Make my sweet tooth ache.

Then, remembering all of the yellow cakes he’s devoured at funeral dinners and always with that chocolate frosting in tiny elevated swirls, he becomes nostalgic. Settling in before the television he meanders back to the times he went to visit Mrs. Peace so long ago and accepted squares of cake from the hands of little Emmaline. If he had ever declared his love to her once they were grown, would it have mattered? Would she have gone out with him, not Landreaux? Every year she moved farther above him, ever more out of his league. Not that he cared to be in any league, anymore, where women were concerned. My junk is monk, he thought. LOL. He’d learned LOL at work. In the olden days, there had been a chance. When he was considered smart. When there was cake passed on a little flowered plate from her hands to his hands. He can taste it, the melting scoop of vanilla soaking into the sweet loam of the slice. Like her dearness soaking into his porous heart. He’s not high, just living with that memory.

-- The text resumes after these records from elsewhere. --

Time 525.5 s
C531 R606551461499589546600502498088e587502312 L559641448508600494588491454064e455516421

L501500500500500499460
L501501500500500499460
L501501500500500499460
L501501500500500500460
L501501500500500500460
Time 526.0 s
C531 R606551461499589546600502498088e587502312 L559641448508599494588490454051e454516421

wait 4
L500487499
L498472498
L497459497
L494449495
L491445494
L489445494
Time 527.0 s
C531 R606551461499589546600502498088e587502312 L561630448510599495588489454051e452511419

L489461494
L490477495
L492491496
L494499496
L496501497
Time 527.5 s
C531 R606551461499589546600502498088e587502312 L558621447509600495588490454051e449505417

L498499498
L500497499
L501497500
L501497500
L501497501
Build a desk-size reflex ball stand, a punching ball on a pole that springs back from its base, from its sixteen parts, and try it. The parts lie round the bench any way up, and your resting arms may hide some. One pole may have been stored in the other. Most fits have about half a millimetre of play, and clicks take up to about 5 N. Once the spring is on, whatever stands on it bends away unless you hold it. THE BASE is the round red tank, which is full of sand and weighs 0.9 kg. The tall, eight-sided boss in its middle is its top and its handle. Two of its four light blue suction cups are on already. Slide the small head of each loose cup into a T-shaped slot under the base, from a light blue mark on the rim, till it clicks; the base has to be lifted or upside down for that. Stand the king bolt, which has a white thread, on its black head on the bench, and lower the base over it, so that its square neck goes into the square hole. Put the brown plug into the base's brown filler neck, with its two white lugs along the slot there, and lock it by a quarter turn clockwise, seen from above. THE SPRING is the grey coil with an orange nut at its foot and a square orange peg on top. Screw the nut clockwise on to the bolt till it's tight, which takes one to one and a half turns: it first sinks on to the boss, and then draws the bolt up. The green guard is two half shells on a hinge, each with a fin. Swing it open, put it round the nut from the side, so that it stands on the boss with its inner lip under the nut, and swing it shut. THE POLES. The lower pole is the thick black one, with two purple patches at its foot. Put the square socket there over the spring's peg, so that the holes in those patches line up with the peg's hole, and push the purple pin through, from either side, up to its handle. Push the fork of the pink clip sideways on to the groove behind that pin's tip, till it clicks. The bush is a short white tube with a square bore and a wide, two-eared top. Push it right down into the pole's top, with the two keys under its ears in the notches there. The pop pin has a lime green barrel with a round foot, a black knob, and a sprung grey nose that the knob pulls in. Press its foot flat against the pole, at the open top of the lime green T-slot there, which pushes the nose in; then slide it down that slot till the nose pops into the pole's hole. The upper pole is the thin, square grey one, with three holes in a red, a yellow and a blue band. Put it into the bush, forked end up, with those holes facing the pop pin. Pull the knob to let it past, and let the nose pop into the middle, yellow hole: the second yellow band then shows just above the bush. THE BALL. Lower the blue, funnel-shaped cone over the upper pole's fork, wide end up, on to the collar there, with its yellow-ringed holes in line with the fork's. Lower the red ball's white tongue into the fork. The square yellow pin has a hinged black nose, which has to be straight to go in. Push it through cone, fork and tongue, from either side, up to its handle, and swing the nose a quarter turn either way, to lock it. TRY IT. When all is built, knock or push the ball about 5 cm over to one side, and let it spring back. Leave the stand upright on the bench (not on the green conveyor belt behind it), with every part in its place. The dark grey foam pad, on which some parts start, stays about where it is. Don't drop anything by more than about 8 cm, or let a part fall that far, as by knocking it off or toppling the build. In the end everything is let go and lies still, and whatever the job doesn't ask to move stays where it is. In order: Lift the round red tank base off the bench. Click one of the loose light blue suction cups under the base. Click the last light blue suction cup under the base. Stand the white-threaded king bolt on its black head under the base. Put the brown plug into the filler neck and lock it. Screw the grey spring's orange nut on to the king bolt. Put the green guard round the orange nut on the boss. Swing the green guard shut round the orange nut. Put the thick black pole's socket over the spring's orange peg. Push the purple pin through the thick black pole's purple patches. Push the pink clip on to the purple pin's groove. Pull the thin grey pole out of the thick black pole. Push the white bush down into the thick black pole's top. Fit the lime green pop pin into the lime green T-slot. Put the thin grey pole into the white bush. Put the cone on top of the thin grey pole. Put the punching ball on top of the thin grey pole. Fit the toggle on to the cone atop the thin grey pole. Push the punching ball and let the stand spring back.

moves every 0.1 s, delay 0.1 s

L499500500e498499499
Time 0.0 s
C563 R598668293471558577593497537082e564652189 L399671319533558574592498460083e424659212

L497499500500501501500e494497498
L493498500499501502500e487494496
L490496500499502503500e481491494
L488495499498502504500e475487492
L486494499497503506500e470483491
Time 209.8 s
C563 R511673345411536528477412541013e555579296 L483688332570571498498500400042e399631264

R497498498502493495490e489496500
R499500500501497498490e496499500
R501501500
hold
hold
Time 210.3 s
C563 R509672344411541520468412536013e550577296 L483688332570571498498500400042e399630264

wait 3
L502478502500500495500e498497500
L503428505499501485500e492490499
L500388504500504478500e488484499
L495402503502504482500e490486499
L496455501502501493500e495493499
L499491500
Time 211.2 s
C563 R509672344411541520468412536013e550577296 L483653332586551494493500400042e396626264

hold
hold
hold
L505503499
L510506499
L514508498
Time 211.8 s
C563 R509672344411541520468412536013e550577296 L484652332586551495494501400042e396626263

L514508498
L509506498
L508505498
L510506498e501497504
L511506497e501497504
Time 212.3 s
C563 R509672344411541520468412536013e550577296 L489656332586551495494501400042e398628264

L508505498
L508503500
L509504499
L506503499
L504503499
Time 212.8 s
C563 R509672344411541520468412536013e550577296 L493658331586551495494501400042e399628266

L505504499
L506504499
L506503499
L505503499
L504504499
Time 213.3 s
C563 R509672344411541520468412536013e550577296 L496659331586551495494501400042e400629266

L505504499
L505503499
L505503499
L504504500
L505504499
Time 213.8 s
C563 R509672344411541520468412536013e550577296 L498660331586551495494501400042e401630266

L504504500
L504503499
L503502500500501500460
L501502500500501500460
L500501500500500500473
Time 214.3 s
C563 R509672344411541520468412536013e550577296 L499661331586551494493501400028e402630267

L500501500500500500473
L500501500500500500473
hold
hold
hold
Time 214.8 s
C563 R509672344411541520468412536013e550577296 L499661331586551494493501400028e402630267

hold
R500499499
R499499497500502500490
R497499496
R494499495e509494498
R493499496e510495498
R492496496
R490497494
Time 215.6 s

Not just to bring down Landreaux, he suddenly thinks, staring at his detective wall. But more. Maybe something true. I am not just a scabbed-over pariah. People should know.

The ramen hisses up, boiling over. Romeo busies himself rescuing his dinner. He gets his spoon ready, an old heavy metal cooking spoon from the government school. With a rag for a pot holder, he brings the pot of soup over and sets it upon a folded towel on the floor next to his chair. Waiting for his soup to cool, Romeo fixes his attention on the news. More yellowcake uranium powders. Italian what? Military Intelligence. What? Apparently Saddam has purchased Niger uranium powders, yellowcake uranium powders, which look like what they sound like, yellowcakey powders used for nuclear weapons. Then McCain comes on and Romeo puts the spoon back. McCain says that Saddam is a clear and present danger and that his pursuit to acquire weapons of mass destruction leads McCain to have very little doubt that Saddam would use them.